Just some comments on the trop; - the A330 rides the transition quite well even though, as you say, the ride can be rough.

I would say that temperature variations aren't wide enough to cause concern in terms of being too warm.

The optimum altitude and maximum altitude charts for M0.80 and M0.82 are below.

ISA+20 would not be a problem at FL350, 205T; the charts are for a cg of 37.0% but I believe a cg of 39.5% would not significantly affect operation in ISA+20 conditions.

The 'n' curve, (1.4g & 1.3g) indicate buffet margin. There are no bleed corrections for optimum altitudes but max operating alts for ISA+20 are reduced by: Engine Anti-ice only, 800'; Airframe and Engine A/I, 1900'.

None of this, by itself is a big thing. This is the stuff of normal cruise, and the airplane is a long way from the boundaries by planning and good flight management.

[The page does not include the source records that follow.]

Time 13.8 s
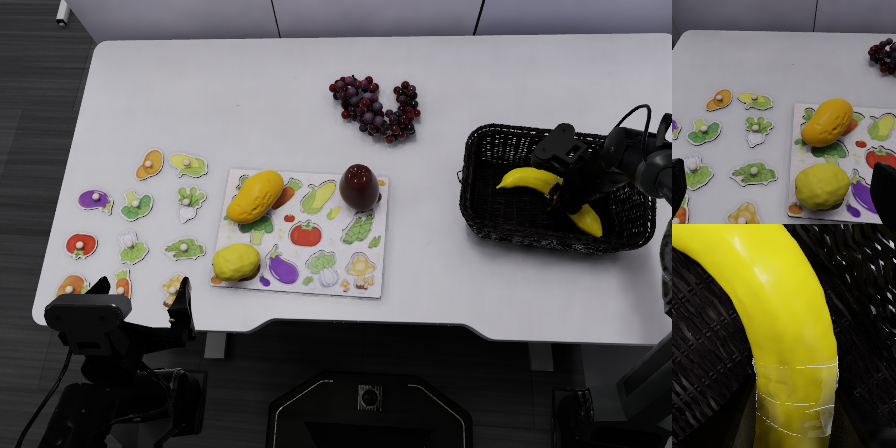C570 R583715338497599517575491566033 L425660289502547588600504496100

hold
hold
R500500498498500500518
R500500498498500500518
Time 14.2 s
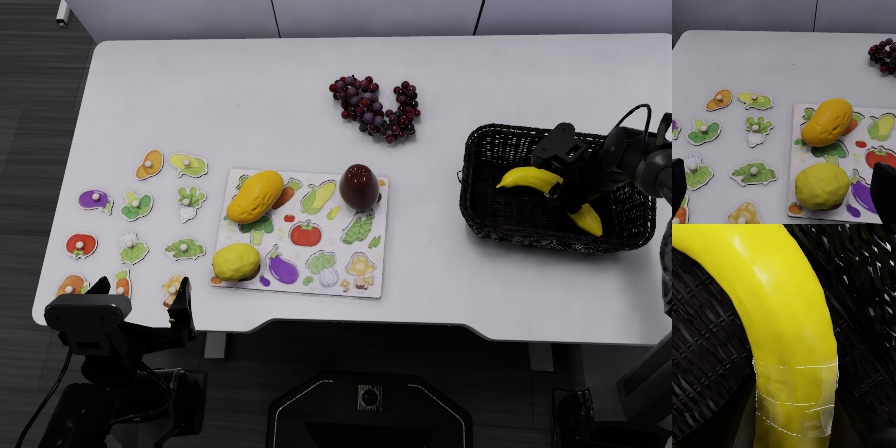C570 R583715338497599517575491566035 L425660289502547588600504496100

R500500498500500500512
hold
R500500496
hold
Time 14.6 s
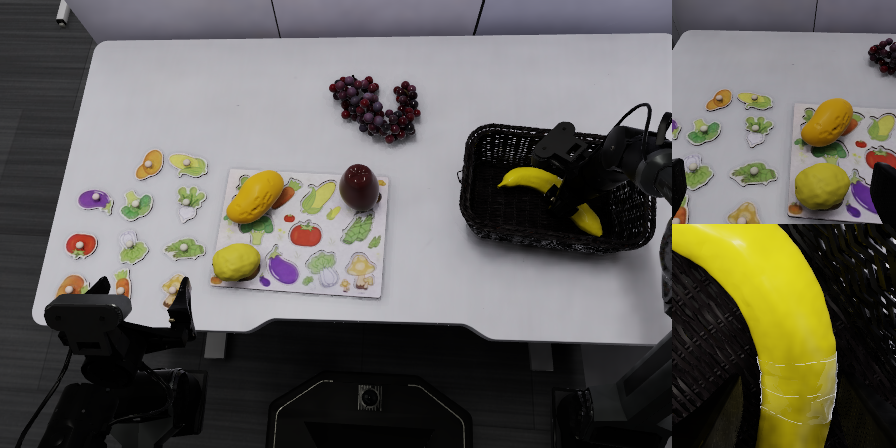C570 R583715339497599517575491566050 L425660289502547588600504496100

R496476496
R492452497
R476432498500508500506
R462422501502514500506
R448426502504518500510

In reference to the reduced altitudes if antice protection is 'on', by "reduced" I am thinking that the airplane would probably stay at altitude if established there already but descent may be required if it warms up.

In other words, this kind of reduction doesn't meant the airplane is anywhere near "coffin corner" but astute crews may descend for slighly lower fuel flows.

Speed would not be a problem in most cases but if it warms up, a very slow bleeding off may occur - nothing dramatic that any crew wouldn't be able to plan for and determine a course of action.

Though the caveat is always "anything's possible", we have to bear in mind that ISA+20 is rare, higher even more rare, and they would have known about this variation from the flight plan.

Fuel load, cruise altitude selections, loading and routes would have been taken into consideration - it's standard work.